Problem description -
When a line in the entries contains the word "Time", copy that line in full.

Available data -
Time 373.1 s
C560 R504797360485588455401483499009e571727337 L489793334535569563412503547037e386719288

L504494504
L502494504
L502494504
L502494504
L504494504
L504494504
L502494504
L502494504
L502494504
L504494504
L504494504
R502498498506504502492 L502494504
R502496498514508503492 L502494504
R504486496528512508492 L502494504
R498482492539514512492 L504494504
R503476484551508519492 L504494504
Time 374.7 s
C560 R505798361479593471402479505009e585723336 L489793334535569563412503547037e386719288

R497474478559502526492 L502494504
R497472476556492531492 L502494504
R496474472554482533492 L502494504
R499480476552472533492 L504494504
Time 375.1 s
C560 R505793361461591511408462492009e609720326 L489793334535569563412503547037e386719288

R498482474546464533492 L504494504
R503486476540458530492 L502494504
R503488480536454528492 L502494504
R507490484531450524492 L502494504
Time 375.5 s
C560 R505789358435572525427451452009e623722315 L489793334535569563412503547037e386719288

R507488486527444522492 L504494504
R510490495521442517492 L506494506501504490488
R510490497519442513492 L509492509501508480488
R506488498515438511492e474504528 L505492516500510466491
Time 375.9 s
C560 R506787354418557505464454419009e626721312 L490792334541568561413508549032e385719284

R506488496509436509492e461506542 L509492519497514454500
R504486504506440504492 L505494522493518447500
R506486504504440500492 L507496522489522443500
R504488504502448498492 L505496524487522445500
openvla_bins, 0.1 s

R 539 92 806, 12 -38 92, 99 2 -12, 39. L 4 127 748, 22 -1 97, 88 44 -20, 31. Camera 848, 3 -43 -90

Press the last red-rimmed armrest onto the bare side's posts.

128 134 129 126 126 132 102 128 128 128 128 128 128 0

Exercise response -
Time 373.1 s
Time 374.7 s
Time 375.1 s
Time 375.5 s
Time 375.9 s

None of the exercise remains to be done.